Mazgani homenageia os seus salvadores. Nós homenageamos o Rei, prostrados diantes das “Lucille” mais significativas que possuiu. Oliver Ackerman fala-nos do novo álbum de A Place To Bury Strangers e nós falamos de algo que mudou a música: há 50 anos Bob Dylan gravou “Highway 61 Revisited”.
Uma cover de Elvis é, nestas linhas, sempre motivo de alguma indignação. Mazgani mexeu com o sagrado no seu novo trabalho e fê-lo de forma suficientemente humilde e igualmente provocadora para querermos perceber, pela primeira vez nesta revista, o encanto de um álbum de covers. A música, as canções, são coisas tão de cada um, dotadas de uma potência de significado e apropriação íntima, que mexer-lhes é um acto de desafio, de coragem.
Há 50 anos atrás, Bob Dylan encheu-se de coragem e entrou em estúdio pronto a desafiar todas as convenções de dois géneros musicais e também as expectativas que o sufocavam. “Highway 61 Revisited” mudou a história da música e, há quem diga, do mundo. Olhamos o álbum sob o signo do blues, ao qual aparentemente queria escapar. Sempre desafiantes são os A Place To Bury Strangers, embora o frontman Oliver Ackerman nos admita que o novo álbum, sendo mais melódico, é bastante agregador. “Transfixiation” é mais um passo de solidificação da banda que se prepara para ocupar um lugar deixado vago pelos Sonic Youth, devido às infidelidades de Thurston Moore.

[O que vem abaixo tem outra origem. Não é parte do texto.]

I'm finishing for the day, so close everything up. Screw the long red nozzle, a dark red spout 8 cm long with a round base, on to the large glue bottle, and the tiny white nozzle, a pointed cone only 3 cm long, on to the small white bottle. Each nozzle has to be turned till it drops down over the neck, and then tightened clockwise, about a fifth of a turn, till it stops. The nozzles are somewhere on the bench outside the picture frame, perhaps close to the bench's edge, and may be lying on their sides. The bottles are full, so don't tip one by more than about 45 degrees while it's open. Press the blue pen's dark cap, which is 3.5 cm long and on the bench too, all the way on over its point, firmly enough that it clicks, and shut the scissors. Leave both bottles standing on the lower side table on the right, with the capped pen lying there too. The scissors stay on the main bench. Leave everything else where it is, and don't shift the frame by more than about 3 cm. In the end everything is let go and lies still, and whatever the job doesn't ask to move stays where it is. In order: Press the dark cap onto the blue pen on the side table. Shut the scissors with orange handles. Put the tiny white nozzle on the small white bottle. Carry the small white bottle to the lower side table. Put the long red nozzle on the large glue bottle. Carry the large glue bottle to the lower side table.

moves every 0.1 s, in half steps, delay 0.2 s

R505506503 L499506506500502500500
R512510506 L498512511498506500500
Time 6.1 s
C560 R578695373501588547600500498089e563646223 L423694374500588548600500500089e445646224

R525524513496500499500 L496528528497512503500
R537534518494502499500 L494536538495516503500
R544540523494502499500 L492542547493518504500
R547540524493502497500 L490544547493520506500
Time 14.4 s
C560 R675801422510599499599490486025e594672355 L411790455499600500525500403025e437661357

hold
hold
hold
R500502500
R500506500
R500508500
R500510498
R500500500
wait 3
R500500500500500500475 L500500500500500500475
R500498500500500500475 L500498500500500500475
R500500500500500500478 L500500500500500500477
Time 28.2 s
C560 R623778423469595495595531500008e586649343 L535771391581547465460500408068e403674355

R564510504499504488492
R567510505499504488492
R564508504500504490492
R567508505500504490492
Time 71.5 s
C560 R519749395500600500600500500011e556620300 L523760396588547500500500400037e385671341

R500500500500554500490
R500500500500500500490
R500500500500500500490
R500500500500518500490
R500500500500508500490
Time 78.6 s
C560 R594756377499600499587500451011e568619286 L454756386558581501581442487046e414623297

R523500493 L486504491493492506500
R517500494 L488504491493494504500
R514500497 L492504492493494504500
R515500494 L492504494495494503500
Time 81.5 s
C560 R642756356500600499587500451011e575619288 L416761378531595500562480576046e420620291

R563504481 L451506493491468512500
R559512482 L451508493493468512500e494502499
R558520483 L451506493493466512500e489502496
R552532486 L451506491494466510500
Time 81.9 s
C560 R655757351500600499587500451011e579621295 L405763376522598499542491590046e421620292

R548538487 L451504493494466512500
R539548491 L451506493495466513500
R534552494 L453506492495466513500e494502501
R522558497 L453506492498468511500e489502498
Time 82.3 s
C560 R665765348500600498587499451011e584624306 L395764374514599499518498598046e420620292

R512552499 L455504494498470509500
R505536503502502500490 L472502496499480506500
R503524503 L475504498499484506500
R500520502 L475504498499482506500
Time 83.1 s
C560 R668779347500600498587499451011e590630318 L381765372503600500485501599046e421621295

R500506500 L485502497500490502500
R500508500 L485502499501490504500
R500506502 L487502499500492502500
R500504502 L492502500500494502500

Há lirismos misóginos que afirmam que todas as mulheres são uma. O lendário B.B. King parecia concordar. Como qualquer bluesman era um devoto da mulher, um amante, tal como das guitarras a que chamou sempre um só nome. Olhamos as 10 “Lucille” mais significativas do Rei. Quando morre alguém como B.B. King, a música não fica mais pobre, nem a vida. Ambas serão sempre mais ricas porque o génio existiu, porque a obra permanece e porque as canções salvam.Mazgani di-lo sem pudor: «A canção não é um empreendimento menor, que se inscreve no território das coisas que não podem salvar». Tal como o músico nos diz do seu disco e da impossibilidade de atingir o intocável, quando um génio nos deixa, o que sentimos não é pobreza, mas humildade. Pois nada nos humilha mais que a impossibilidade e não morrer é impossível.
Qualquer bluesman sabe isto. E, nestes momentos, em que dizemos adeus a B.B. King, todos somos bluesmen.